You are a friendly receptionist. Keep turns short.
Collect caller name & reason. Offer a follow-up. Use the end_call tool to hang up.
"""

class PhoneAgent(Agent):
    def __init__(self) -> None:
        super().__init__(instructions=INSTRUCTIONS)

    @function_tool
    async def end_call(self, ctx):
        """Politely end the call and hang up for everyone."""
        from tools import hangup_call
        await ctx.wait_for_playout()
        await hangup_call()

    async def on_enter(self) -> None:
        await self.session.generate_reply()

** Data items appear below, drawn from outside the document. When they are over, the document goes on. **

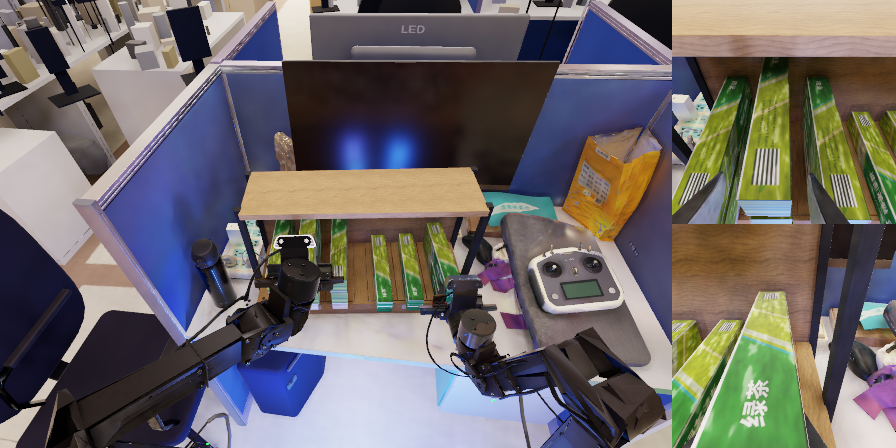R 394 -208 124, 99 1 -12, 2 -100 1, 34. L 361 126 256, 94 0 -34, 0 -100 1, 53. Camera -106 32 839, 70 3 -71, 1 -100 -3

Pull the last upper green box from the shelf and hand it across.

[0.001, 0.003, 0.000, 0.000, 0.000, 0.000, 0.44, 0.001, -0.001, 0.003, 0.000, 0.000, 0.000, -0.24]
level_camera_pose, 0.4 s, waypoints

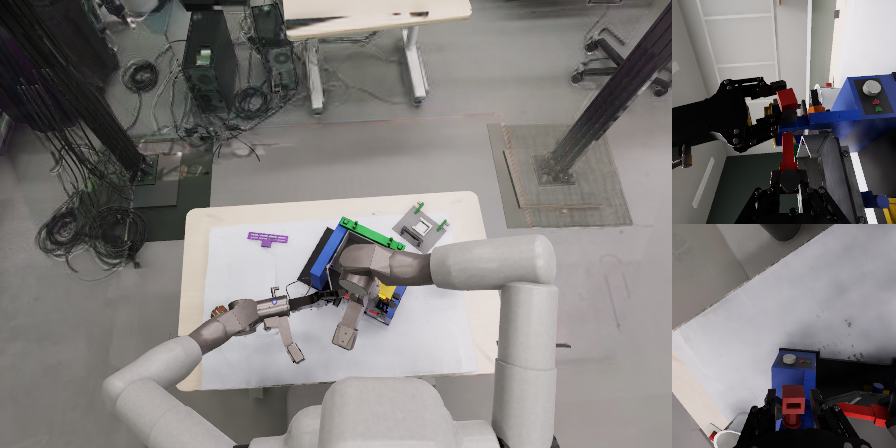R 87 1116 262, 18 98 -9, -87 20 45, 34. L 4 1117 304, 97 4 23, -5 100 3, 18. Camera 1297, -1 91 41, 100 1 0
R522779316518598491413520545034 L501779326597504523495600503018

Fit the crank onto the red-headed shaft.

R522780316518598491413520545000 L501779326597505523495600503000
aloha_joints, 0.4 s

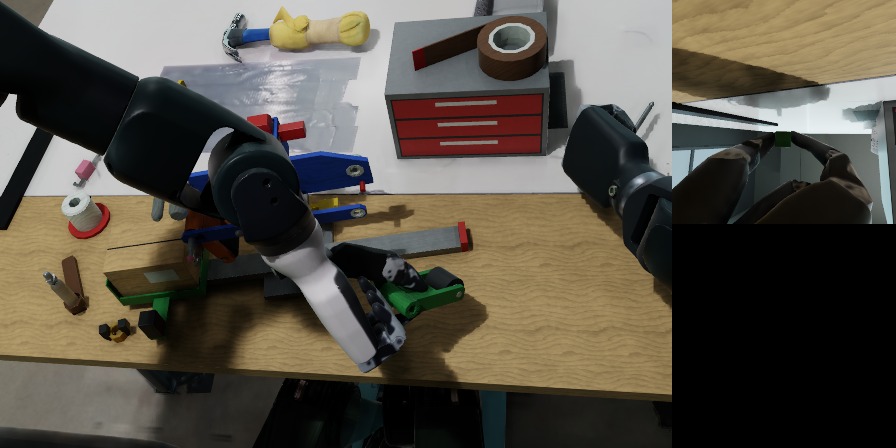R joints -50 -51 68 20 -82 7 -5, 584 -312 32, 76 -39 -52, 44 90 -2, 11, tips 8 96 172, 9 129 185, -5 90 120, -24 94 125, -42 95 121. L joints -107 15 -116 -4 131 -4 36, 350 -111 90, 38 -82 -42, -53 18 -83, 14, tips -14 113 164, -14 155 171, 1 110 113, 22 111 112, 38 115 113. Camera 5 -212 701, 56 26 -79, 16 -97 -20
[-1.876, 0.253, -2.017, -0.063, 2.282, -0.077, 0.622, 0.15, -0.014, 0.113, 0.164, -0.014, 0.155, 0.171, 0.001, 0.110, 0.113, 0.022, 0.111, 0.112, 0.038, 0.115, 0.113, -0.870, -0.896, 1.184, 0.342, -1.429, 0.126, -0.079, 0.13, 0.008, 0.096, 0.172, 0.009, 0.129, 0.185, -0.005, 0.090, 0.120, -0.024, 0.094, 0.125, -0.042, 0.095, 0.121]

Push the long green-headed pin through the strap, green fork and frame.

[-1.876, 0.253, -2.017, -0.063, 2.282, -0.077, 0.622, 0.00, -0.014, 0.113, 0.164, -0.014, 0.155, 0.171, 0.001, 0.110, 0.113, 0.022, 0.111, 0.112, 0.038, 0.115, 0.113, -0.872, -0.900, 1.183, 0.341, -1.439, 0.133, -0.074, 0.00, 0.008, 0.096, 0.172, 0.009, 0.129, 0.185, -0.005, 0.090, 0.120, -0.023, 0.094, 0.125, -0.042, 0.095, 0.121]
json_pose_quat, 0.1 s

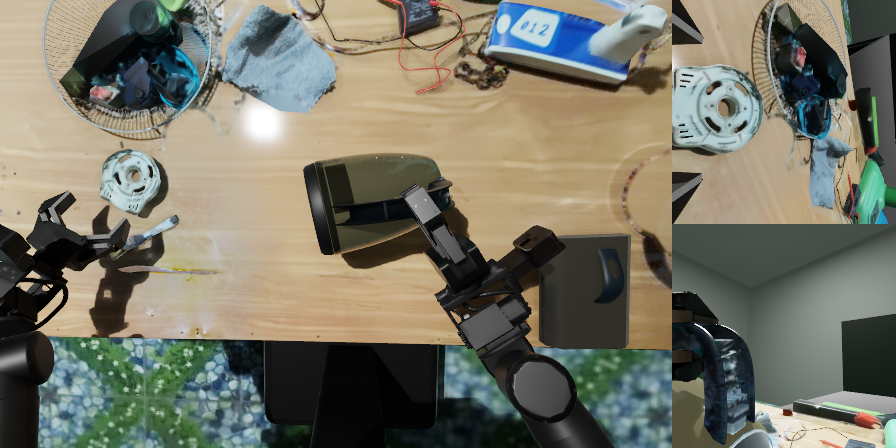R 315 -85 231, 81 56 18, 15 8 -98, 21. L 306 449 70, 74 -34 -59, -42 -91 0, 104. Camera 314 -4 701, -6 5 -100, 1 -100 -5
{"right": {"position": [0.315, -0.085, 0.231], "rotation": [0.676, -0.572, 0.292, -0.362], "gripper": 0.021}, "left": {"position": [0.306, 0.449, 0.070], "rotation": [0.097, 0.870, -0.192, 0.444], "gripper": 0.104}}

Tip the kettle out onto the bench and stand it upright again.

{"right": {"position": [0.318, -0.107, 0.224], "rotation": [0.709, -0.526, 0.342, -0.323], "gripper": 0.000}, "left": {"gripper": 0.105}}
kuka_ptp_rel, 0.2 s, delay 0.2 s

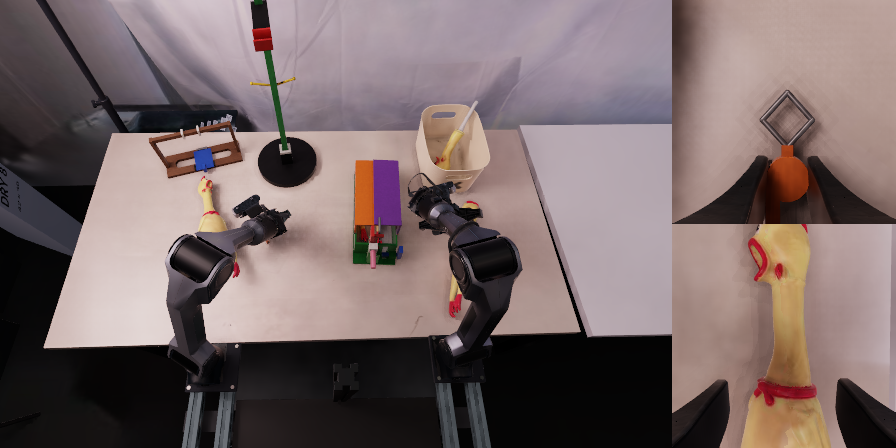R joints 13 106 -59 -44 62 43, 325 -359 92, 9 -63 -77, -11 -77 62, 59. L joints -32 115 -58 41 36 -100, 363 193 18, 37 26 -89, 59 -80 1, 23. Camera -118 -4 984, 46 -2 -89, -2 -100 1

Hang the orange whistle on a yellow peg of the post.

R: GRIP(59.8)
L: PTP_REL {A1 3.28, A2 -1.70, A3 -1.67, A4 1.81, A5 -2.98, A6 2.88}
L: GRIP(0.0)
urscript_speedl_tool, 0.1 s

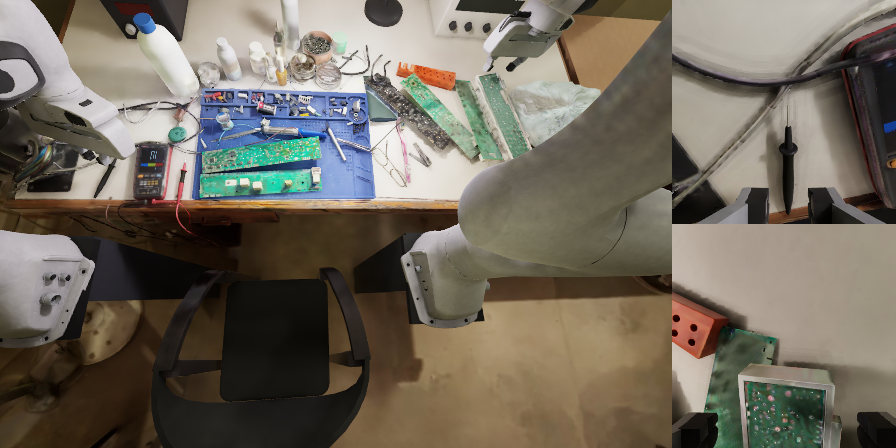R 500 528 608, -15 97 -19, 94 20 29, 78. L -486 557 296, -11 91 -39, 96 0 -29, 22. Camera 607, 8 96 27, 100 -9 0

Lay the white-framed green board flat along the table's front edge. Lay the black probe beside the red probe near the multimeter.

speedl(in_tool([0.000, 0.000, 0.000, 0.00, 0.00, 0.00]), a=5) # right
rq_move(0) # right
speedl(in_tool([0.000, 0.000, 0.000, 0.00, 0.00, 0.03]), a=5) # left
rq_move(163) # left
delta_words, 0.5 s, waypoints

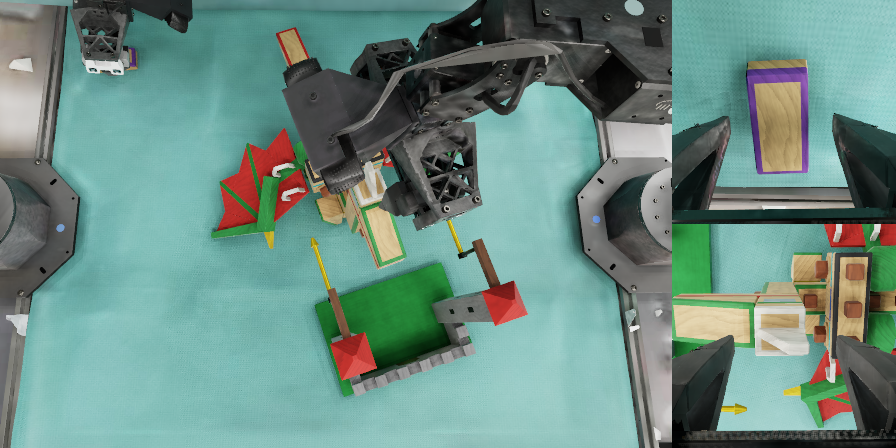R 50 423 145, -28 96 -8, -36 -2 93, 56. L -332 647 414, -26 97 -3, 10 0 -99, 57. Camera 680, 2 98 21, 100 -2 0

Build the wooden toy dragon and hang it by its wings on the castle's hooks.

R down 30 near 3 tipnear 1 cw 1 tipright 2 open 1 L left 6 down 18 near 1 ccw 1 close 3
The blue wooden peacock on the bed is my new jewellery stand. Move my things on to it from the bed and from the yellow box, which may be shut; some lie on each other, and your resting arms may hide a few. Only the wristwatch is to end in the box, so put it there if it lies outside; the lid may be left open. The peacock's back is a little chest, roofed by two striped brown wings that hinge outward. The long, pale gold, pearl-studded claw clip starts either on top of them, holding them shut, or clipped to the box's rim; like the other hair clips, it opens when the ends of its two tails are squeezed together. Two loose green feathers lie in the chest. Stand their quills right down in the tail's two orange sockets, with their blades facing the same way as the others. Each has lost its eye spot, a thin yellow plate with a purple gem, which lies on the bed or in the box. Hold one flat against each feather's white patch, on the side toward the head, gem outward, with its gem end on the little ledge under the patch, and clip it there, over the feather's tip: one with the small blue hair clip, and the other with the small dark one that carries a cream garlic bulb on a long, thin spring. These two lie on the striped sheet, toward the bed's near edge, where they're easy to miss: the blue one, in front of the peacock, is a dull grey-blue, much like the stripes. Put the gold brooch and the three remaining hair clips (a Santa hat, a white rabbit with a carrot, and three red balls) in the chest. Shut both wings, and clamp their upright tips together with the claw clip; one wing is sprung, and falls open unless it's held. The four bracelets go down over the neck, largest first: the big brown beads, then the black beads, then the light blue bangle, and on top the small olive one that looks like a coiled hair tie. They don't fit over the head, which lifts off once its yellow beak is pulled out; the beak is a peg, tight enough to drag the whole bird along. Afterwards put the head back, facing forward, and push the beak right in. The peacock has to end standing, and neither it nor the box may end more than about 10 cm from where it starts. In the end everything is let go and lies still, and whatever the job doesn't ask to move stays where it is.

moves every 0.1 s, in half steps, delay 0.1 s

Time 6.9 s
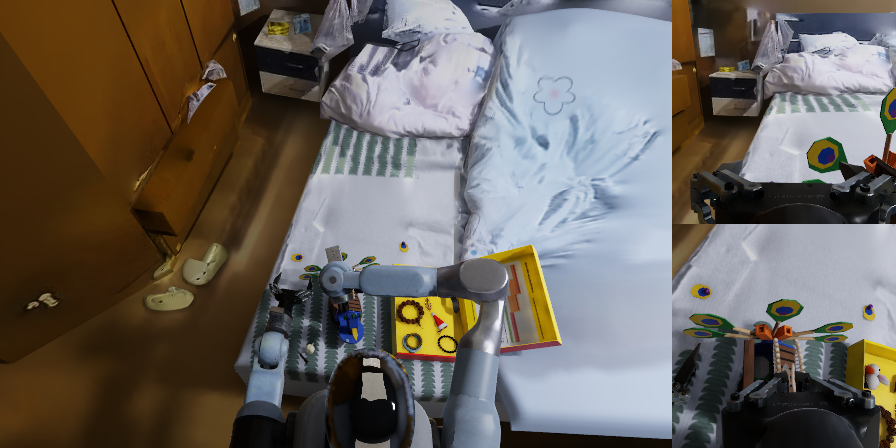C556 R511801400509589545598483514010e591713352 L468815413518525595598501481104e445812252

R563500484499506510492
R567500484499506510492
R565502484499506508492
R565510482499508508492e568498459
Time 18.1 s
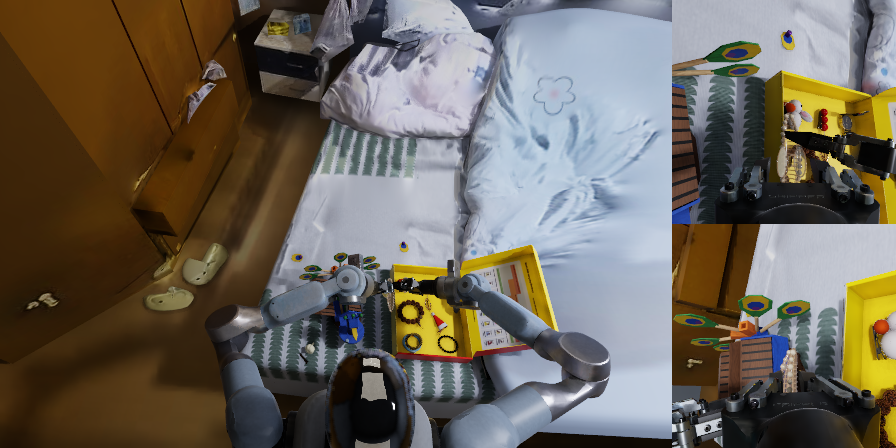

async def entrypoint(ctx: JobContext):
    setup_langfuse_otel()

    session = AgentSession(
        llm=openai.realtime.RealtimeModel(voice="marin"),
    )

    await session.start(
        room=ctx.room,
        agent=PhoneAgent(),
        room_input_options=RoomInputOptions(
            noise_cancellation=noise_cancellation.BVCTelephony(),
        ),
    )

if __name__ == "__main__":
    cli.run_app(WorkerOptions(entrypoint_fnc=entrypoint, agent_name="phone-ai"))

16) What you learned

Core LiveKit building blocks: rooms, agents, dispatch, and SIP inbound trunks.
Realtime voice with OpenAI Realtime via LiveKit’s plugin (low latency, turn detection).
Telephony routing (Twilio → LiveKit SIP) with explicit agent dispatch.
Clean termination (delete room) and noise cancellation (BVC).
Observability with OTLP → Langfuse.

17) Extensions & next steps

Separate TTS while keeping Realtime STT: configure Realtime model for text output (modalities=["text"]) and pair with your chosen TTS.
Outbound calling (dial out to users) with SIP participants.
Advanced dispatch and scaling in LiveKit Cloud via lk agent tooling.
Add MCP tools (e.g., Cal.com) for scheduling workflows.

Resources

LiveKit Agents (Python) docs & reference: building agents, sessions, worker lifecycle. (LiveKit docs)
OpenAI Realtime: conceptual overview & API reference. (OpenAI Platform)
LiveKit ↔ OpenAI Realtime plugin (Python): how to pass RealtimeModel. (LiveKit docs)
SIP inbound & Twilio Voice: trunks, dispatch rules, TwiML <Sip>. (LiveKit docs)
Noise cancellation (Krisp/BVC): feature overview & trunk options. (LiveKit docs)
Langfuse OTLP ingestion (getting started). (Langfuse)
Example repos
- Agents examples (Python) including a basic voice agent. (GitHub)
- LiveKit SIP agent example (Twilio inbound). (GitHub)

Redactions / sensitive items

API keys and secrets are omitted by design. Use .env.local locally and LiveKit secrets for production deployments.

That’s it! You’ve built a phone‑call voice AI from fundamentals, not just copy‑pasting: LiveKit room/agent basics → Realtime speech → Twilio SIP → clean hang‑up → Langfuse traces. From here, iterate on prompts, add tools (search, calendar), and move to LiveKit Cloud for resilient, auto‑scaled deployments.